The only bright side to this, he thinks, is that Neil is long gone, so even if Susan is furious at him for not paying enough attention to Max's whereabouts, she won't hit him. She might berate him, or kick him out, but she won't hit him because (and he knows this first-hand) it is harder to hit someone than it is to watch them get hit, and she couldn't even do that the one time she saw it happen.

He thinks that maybe his father had thought she was weak for that, but Billy cannot help but think that, in her own way, Susan is strong. She may not have loved Billy when she saw his father throwing him up against walls and introducing his hands to Billy's face and growling slurs at him, but she loved and loves Max enough to make sure that she won't get hurt.

Billy thinks that sometimes running away is the action that requires the most strength; he knows better than most, because his mother did it, and so did all the women after her. They ran away and saved themselves, and it was Billy who was too weak to do anything but stay and take it. Susan, like the others, has removed herself from the situation, but she didn't run. She forced Neil out, and she took her daughter with her; that's something that none of the others have done. They had the strength to take themselves, but not to take someone else.

Susan, Billy decides, is the strongest of them all. Max is lucky to have her as a mother.

Max is still missing, though, and Billy doesn't have a car or a clue how to find her. He'd kinda thought that, now that they were on better terms (and they've been on vaguely better terms since early November, because Billy may have wanted Max and Susan to hate him so that they'd stay, but even he couldn't tolerate just how far he'd gone; Max didn't need to be afraid of him to hate him, and so he'd apologized and done his best to stay out of her way), she wouldn't run off without telling him. But she's always done that, and Billy's not sure why he expected anything to change.

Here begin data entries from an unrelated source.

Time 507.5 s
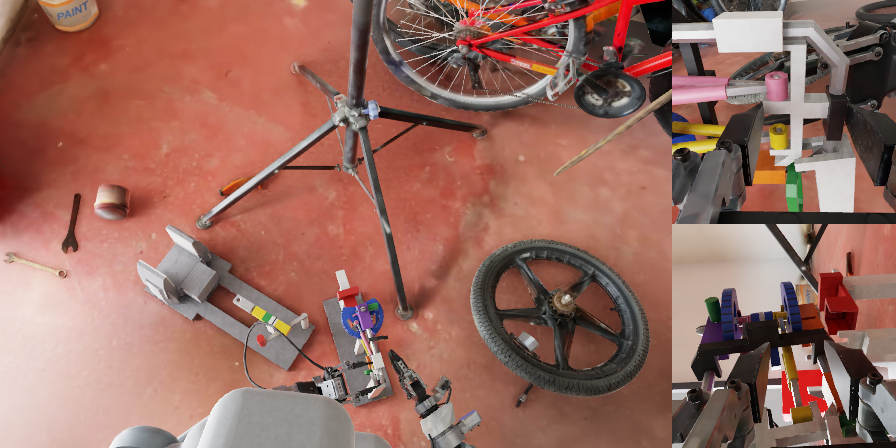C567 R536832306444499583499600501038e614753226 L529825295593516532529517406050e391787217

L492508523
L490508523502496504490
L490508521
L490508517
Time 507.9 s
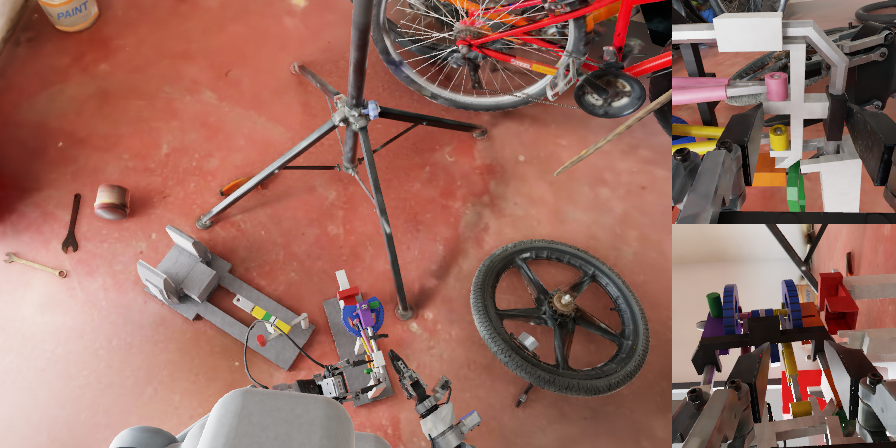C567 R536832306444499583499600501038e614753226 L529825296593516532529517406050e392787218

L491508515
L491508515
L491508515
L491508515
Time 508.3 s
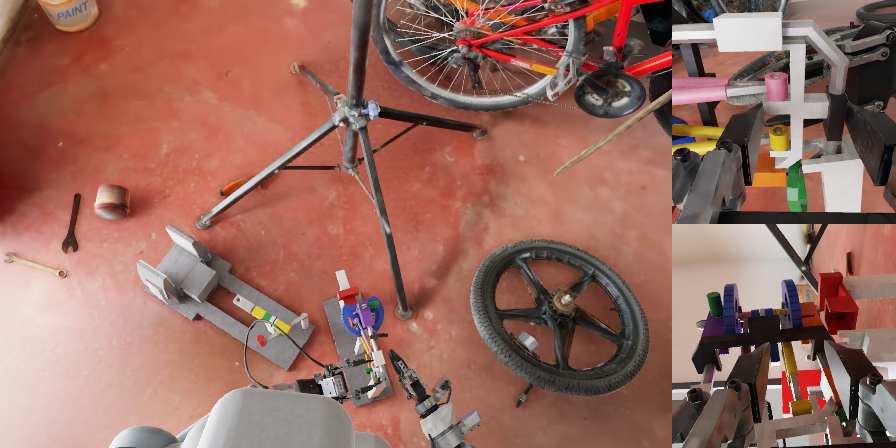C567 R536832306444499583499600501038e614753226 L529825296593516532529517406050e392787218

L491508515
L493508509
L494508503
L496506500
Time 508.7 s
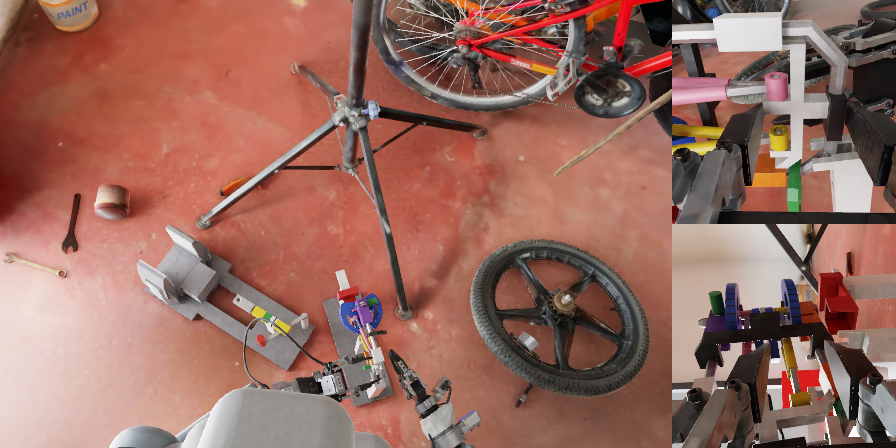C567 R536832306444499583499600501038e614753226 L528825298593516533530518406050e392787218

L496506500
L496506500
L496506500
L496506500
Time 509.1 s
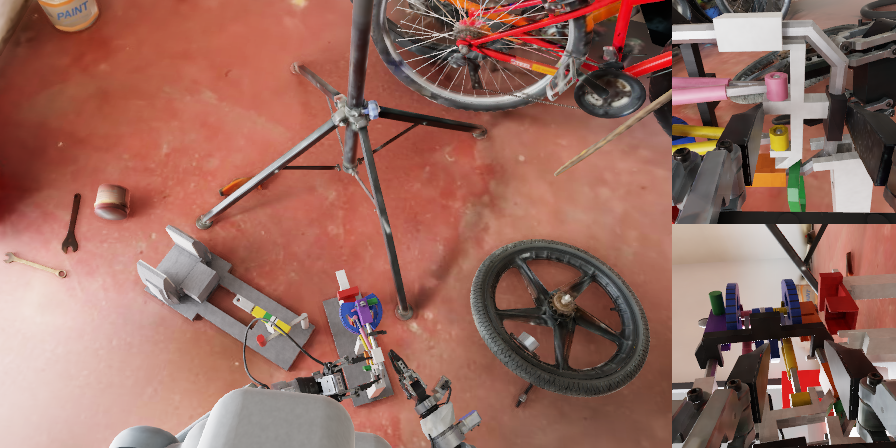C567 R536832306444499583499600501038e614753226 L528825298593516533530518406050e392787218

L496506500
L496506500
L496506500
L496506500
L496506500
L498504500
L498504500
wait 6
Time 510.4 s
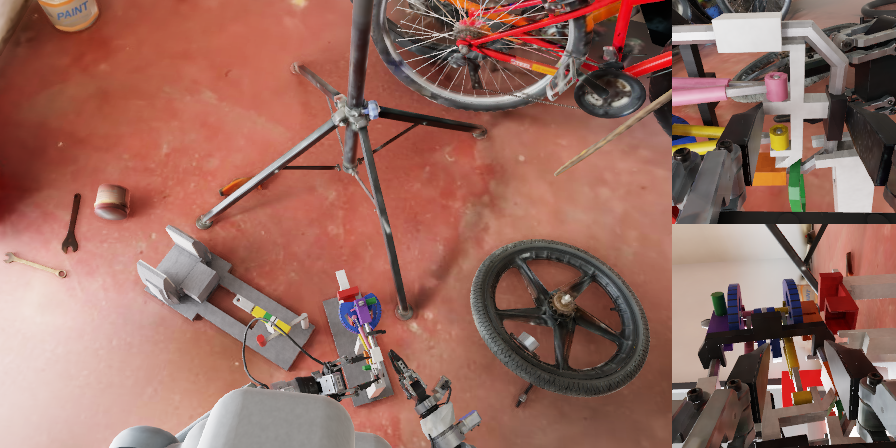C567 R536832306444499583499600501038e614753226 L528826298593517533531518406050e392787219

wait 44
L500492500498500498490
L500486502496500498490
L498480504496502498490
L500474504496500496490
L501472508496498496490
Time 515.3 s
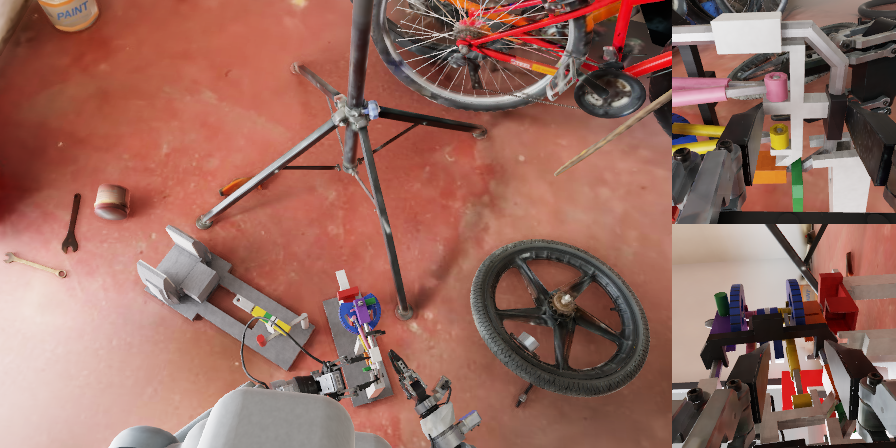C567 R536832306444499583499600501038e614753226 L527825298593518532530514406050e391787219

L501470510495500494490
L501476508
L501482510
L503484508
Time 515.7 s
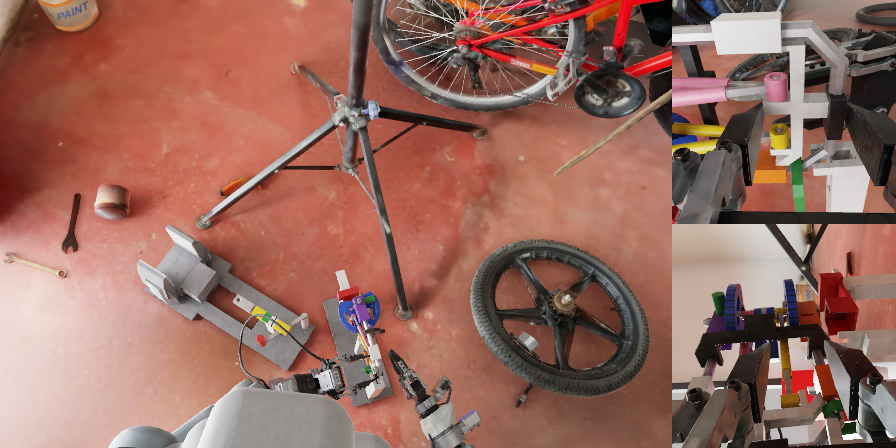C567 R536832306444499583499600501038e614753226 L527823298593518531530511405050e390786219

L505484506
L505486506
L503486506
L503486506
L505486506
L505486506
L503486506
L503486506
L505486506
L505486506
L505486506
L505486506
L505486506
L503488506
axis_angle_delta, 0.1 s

He may be clued in on the Upside Down stuff now, but he's still Max's asshole stepbrother whose redemption arc everyone has missed because he's had it while he left them alone, while he was possessed by the General, while he was unconscious and waking up and in the hospital and coming home to his father's departure. He's better now, he thinks, and he's been a work in progress for months, but the thing about making everyone hate him?

No one's around to see him changing in the shadows. He's a dick who gets better off screen, who goes from having a stepsister who hates him to a sister who loves him in the hours and days and months that nobody sees.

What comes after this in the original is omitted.